At the Resident Magistrate’s Court on Saturday Lucy Hickey was charged by the police with abducting two young girls named Mary Hebley and Isabella Hebley. After hearing the evidence, his Worship considered that the accused was rather too young to come under the Act, and discharged her with a strong caution. The two younger girls were handed over to their parents.

A fire broke out in premises occupied by Mr. Dodsworth, next the Albion Hotel, Courtenay place, at 3 o’clock this morning. The brigades arrived quickly, and the damage was confined to the inside of the building. The house is insured in the New Zealand Office.

The half-yearly meeting of the Wellington Working Men’s Club will be held this evening. The case of Carkeek v.
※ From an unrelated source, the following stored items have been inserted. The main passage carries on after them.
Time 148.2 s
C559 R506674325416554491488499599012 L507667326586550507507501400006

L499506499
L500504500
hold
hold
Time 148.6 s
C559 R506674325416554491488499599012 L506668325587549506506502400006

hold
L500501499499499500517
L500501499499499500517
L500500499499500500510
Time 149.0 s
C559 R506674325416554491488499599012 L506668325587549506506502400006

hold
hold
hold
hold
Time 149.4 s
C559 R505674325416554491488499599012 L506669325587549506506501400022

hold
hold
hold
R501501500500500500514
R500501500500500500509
Williams, appointed to be heard this day by a special jury, will not be brought on, but will stand over until next sitting of the Circuit Court in April. An extraordinary general meeting of the New Zealand Titanic Steel and Iron Company will be held this evening, at the Exchange Land Mart, corner of Grey and Featherstonstreets.

Mr. Oily Deering, a most deserving actor of considerable talents, and a great favorite of Wellington playgoers, will take a benefit at the Theatre Royal on the evening of Anniversary Day. At the Theatre Royal on Saturday night “ The Governor" was produced to a really good downstairs house. The mirth of the audience was unrestrained throughout. This performance concluded Baker and Farron’s season.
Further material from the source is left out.